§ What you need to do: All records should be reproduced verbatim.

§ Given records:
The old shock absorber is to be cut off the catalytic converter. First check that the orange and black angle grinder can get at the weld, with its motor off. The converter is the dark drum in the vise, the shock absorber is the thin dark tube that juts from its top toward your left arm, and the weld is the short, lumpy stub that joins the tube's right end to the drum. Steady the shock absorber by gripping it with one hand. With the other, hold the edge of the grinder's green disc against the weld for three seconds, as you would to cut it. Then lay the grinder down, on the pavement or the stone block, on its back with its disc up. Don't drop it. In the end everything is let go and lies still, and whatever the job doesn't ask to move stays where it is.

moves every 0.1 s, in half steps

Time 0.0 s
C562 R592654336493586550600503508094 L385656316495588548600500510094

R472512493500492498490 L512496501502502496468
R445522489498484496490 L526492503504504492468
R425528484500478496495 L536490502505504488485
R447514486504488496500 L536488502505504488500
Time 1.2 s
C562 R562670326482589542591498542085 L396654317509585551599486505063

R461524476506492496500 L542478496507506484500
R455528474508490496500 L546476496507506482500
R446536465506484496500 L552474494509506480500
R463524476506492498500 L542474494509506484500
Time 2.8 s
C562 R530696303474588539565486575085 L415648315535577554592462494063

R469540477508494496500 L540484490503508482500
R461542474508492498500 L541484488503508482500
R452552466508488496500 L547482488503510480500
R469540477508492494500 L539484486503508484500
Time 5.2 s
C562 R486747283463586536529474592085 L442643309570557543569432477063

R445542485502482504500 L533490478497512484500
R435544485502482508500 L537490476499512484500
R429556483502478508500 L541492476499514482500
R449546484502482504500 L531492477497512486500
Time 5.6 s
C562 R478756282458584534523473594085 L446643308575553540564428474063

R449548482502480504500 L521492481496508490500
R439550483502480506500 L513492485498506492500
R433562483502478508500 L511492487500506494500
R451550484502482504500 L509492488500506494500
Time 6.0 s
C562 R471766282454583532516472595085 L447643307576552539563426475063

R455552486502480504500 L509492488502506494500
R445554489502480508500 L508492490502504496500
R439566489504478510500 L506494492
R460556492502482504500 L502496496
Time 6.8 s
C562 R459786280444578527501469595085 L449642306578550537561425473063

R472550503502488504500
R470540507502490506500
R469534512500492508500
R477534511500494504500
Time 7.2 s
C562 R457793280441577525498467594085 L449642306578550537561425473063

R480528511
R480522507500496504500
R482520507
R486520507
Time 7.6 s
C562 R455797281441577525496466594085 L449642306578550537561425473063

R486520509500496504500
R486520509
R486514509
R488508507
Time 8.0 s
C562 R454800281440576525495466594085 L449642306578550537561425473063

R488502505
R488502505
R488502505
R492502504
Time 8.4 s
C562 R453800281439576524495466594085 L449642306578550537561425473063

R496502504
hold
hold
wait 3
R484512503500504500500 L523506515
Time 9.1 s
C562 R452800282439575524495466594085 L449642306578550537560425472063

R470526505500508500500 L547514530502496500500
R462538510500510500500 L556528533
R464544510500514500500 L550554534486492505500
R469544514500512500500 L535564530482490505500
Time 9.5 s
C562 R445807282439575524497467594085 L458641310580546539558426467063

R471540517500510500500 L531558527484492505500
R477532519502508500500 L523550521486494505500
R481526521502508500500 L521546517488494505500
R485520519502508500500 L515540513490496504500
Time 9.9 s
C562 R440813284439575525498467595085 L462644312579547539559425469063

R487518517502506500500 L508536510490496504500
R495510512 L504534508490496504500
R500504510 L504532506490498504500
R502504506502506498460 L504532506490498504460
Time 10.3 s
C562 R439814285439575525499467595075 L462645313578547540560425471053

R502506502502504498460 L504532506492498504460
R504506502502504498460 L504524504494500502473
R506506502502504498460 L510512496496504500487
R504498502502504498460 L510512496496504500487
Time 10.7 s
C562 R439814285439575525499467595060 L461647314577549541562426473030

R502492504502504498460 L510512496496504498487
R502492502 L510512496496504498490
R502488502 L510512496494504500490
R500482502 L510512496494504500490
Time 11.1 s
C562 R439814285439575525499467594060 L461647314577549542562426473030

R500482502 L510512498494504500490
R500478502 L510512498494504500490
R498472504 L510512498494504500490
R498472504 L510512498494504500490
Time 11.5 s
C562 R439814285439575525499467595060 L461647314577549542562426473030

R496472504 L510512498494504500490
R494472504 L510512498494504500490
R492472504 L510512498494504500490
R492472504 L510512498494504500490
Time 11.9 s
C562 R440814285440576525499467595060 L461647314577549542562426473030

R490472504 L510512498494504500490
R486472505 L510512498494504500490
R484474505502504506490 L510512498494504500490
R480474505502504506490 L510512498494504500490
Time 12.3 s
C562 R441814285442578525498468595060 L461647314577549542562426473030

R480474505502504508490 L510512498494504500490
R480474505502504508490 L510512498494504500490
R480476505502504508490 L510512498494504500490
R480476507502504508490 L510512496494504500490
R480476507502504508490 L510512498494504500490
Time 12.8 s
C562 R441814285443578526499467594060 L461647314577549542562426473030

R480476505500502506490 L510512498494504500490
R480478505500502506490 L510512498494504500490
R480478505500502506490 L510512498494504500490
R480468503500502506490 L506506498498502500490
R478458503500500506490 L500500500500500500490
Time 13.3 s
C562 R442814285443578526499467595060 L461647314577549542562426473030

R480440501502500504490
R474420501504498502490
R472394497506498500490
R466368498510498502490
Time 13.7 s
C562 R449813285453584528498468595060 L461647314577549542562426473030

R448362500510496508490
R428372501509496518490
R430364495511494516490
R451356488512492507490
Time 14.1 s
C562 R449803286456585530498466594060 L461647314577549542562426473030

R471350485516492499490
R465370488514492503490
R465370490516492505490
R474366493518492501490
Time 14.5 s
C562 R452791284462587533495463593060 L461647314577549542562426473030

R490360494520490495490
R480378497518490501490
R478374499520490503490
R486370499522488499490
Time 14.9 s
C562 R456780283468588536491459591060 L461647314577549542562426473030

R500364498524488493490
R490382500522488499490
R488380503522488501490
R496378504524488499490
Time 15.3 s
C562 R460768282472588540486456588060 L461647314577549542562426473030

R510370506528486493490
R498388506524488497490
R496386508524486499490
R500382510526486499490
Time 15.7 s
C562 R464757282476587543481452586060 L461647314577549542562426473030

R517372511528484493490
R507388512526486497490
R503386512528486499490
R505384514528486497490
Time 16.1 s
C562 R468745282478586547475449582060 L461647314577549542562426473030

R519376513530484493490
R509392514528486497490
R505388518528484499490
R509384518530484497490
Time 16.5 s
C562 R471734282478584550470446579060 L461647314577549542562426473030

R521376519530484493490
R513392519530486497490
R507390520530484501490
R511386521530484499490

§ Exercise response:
The old shock absorber is to be cut off the catalytic converter. First check that the orange and black angle grinder can get at the weld, with its motor off. The converter is the dark drum in the vise, the shock absorber is the thin dark tube that juts from its top toward your left arm, and the weld is the short, lumpy stub that joins the tube's right end to the drum. Steady the shock absorber by gripping it with one hand. With the other, hold the edge of the grinder's green disc against the weld for three seconds, as you would to cut it. Then lay the grinder down, on the pavement or the stone block, on its back with its disc up. Don't drop it. In the end everything is let go and lies still, and whatever the job doesn't ask to move stays where it is.

moves every 0.1 s, in half steps

Time 0.0 s
C562 R592654336493586550600503508094 L385656316495588548600500510094

R472512493500492498490 L512496501502502496468
R445522489498484496490 L526492503504504492468
R425528484500478496495 L536490502505504488485
R447514486504488496500 L536488502505504488500
Time 1.2 s
C562 R562670326482589542591498542085 L396654317509585551599486505063

R461524476506492496500 L542478496507506484500
R455528474508490496500 L546476496507506482500
R446536465506484496500 L552474494509506480500
R463524476506492498500 L542474494509506484500
Time 2.8 s
C562 R530696303474588539565486575085 L415648315535577554592462494063

R469540477508494496500 L540484490503508482500
R461542474508492498500 L541484488503508482500
R452552466508488496500 L547482488503510480500
R469540477508492494500 L539484486503508484500
Time 5.2 s
C562 R486747283463586536529474592085 L442643309570557543569432477063

R445542485502482504500 L533490478497512484500
R435544485502482508500 L537490476499512484500
R429556483502478508500 L541492476499514482500
R449546484502482504500 L531492477497512486500
Time 5.6 s
C562 R478756282458584534523473594085 L446643308575553540564428474063

R449548482502480504500 L521492481496508490500
R439550483502480506500 L513492485498506492500
R433562483502478508500 L511492487500506494500
R451550484502482504500 L509492488500506494500
Time 6.0 s
C562 R471766282454583532516472595085 L447643307576552539563426475063

R455552486502480504500 L509492488502506494500
R445554489502480508500 L508492490502504496500
R439566489504478510500 L506494492
R460556492502482504500 L502496496
Time 6.8 s
C562 R459786280444578527501469595085 L449642306578550537561425473063

R472550503502488504500
R470540507502490506500
R469534512500492508500
R477534511500494504500
Time 7.2 s
C562 R457793280441577525498467594085 L449642306578550537561425473063

R480528511
R480522507500496504500
R482520507
R486520507
Time 7.6 s
C562 R455797281441577525496466594085 L449642306578550537561425473063

R486520509500496504500
R486520509
R486514509
R488508507
Time 8.0 s
C562 R454800281440576525495466594085 L449642306578550537561425473063

R488502505
R488502505
R488502505
R492502504
Time 8.4 s
C562 R453800281439576524495466594085 L449642306578550537561425473063

R496502504
hold
hold
wait 3
R484512503500504500500 L523506515
Time 9.1 s
C562 R452800282439575524495466594085 L449642306578550537560425472063

R470526505500508500500 L547514530502496500500
R462538510500510500500 L556528533
R464544510500514500500 L550554534486492505500
R469544514500512500500 L535564530482490505500
Time 9.5 s
C562 R445807282439575524497467594085 L458641310580546539558426467063

R471540517500510500500 L531558527484492505500
R477532519502508500500 L523550521486494505500
R481526521502508500500 L521546517488494505500
R485520519502508500500 L515540513490496504500
Time 9.9 s
C562 R440813284439575525498467595085 L462644312579547539559425469063

R487518517502506500500 L508536510490496504500
R495510512 L504534508490496504500
R500504510 L504532506490498504500
R502504506502506498460 L504532506490498504460
Time 10.3 s
C562 R439814285439575525499467595075 L462645313578547540560425471053

R502506502502504498460 L504532506492498504460
R504506502502504498460 L504524504494500502473
R506506502502504498460 L510512496496504500487
R504498502502504498460 L510512496496504500487
Time 10.7 s
C562 R439814285439575525499467595060 L461647314577549541562426473030

R502492504502504498460 L510512496496504498487
R502492502 L510512496496504498490
R502488502 L510512496494504500490
R500482502 L510512496494504500490
Time 11.1 s
C562 R439814285439575525499467594060 L461647314577549542562426473030

R500482502 L510512498494504500490
R500478502 L510512498494504500490
R498472504 L510512498494504500490
R498472504 L510512498494504500490
Time 11.5 s
C562 R439814285439575525499467595060 L461647314577549542562426473030

R496472504 L510512498494504500490
R494472504 L510512498494504500490
R492472504 L510512498494504500490
R492472504 L510512498494504500490
Time 11.9 s
C562 R440814285440576525499467595060 L461647314577549542562426473030

R490472504 L510512498494504500490
R486472505 L510512498494504500490
R484474505502504506490 L510512498494504500490
R480474505502504506490 L510512498494504500490
Time 12.3 s
C562 R441814285442578525498468595060 L461647314577549542562426473030

R480474505502504508490 L510512498494504500490
R480474505502504508490 L510512498494504500490
R480476505502504508490 L510512498494504500490
R480476507502504508490 L510512496494504500490
R480476507502504508490 L510512498494504500490
Time 12.8 s
C562 R441814285443578526499467594060 L461647314577549542562426473030

R480476505500502506490 L510512498494504500490
R480478505500502506490 L510512498494504500490
R480478505500502506490 L510512498494504500490
R480468503500502506490 L506506498498502500490
R478458503500500506490 L500500500500500500490
Time 13.3 s
C562 R442814285443578526499467595060 L461647314577549542562426473030

R480440501502500504490
R474420501504498502490
R472394497506498500490
R466368498510498502490
Time 13.7 s
C562 R449813285453584528498468595060 L461647314577549542562426473030

R448362500510496508490
R428372501509496518490
R430364495511494516490
R451356488512492507490
Time 14.1 s
C562 R449803286456585530498466594060 L461647314577549542562426473030

R471350485516492499490
R465370488514492503490
R465370490516492505490
R474366493518492501490
Time 14.5 s
C562 R452791284462587533495463593060 L461647314577549542562426473030

R490360494520490495490
R480378497518490501490
R478374499520490503490
R486370499522488499490
Time 14.9 s
C562 R456780283468588536491459591060 L461647314577549542562426473030

R500364498524488493490
R490382500522488499490
R488380503522488501490
R496378504524488499490
Time 15.3 s
C562 R460768282472588540486456588060 L461647314577549542562426473030

R510370506528486493490
R498388506524488497490
R496386508524486499490
R500382510526486499490
Time 15.7 s
C562 R464757282476587543481452586060 L461647314577549542562426473030

R517372511528484493490
R507388512526486497490
R503386512528486499490
R505384514528486497490
Time 16.1 s
C562 R468745282478586547475449582060 L461647314577549542562426473030

R519376513530484493490
R509392514528486497490
R505388518528484499490
R509384518530484497490
Time 16.5 s
C562 R471734282478584550470446579060 L461647314577549542562426473030

R521376519530484493490
R513392519530486497490
R507390520530484501490
R511386521530484499490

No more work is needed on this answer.